MuTATE models consistently exhibited superior performance compared to CART, resulting in significantly enhanced accuracy, and improved true and false discovery rates, as corroborated by cross-validation analyses of biopsies from three clinical cohorts. MuTATE surpassed CART, highlighting its substantial potential to advance our comprehension of clinical scenarios. Furthermore, the MuTATE molecular models developed for LGG, GA, and EC unveiled innovative molecular signatures, enriching the established clinical models. MuTATE’s partitioning approach and the biomarkers it identifies emerged as independent prognostic indicators of disease, characterizing subtypes associated with multiple clinical endpoints and unveiling previously unexplored phenotype heterogeneity across all cohorts.

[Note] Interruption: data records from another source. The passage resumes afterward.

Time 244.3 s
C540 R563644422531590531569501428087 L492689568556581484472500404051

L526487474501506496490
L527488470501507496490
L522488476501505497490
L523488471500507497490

Together, these results illustrate how MuTATE not only automates subtype discovery and risk classification, but also exposes molecularly defined subgroups missed by current expert paradigms. These insights may directly inform precision medicine strategies and guide post-operative management in LGG, GA, and EC.